[Dross by Henry Seton Merriman]@TWC D-Link bookDross CHAPTER XXII 2/12
For my own part, it is in the autumn that I like Hopton best, when the old cock pheasants call defiance to each other in the spinneys, and the hedgerows rustle with life. The ladies were kind enough to make known to me their amended opinion of England when I went down to my home, soon after Easter; and indeed I thought the old place looking wonderfully homelike and beautiful, with the young green about its gray walls and the sense of spring in the breeze that blew across the table-land. I arrived unexpectedly; for some instinct told me that it would be better to give Isabella no notice of my coming into her neighbourhood. As I rode up the avenue I saw Lucille, herself the incarnation of spring, moving among the flowers.
She turned at the sound of the horse's tread, and changed colour when she recognised me.
A flush--I suppose of anger--spread over her face. "I have come, Mademoiselle," I said, "with good news for you.

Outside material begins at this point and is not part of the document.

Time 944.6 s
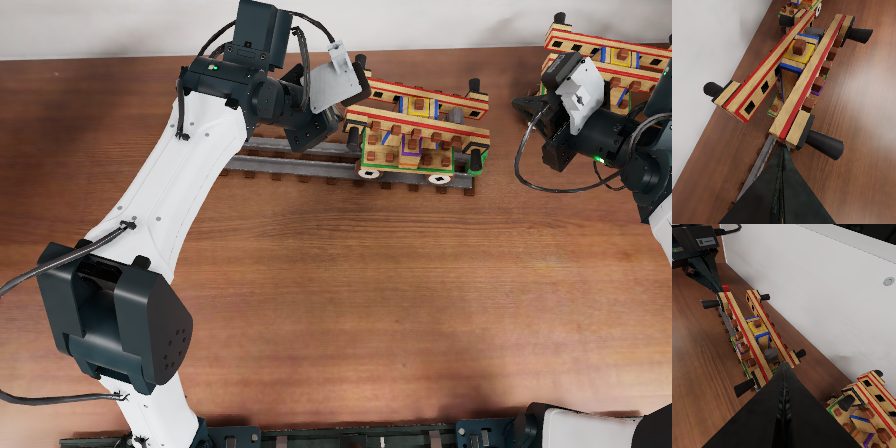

You may soon return home now, and turn your back forever on Hopton." "I am not so ungrateful as you persist in considering me," she said, with vivacity, "and I like Hopton." The gardener came forward to take my horse, and we walked towards the house together. "I am grateful to you, Monsieur Howard," said Lucille, in a softer voice than I had yet heard her use towards me--and in truth I knew every tone of it--"for all that you have done for mother--for us, I mean.
You have been a friend in need." This sudden change of manner was rather bewildering, and I made no doubt that the victim of it was dumb and stupid enough to arouse any woman's anger.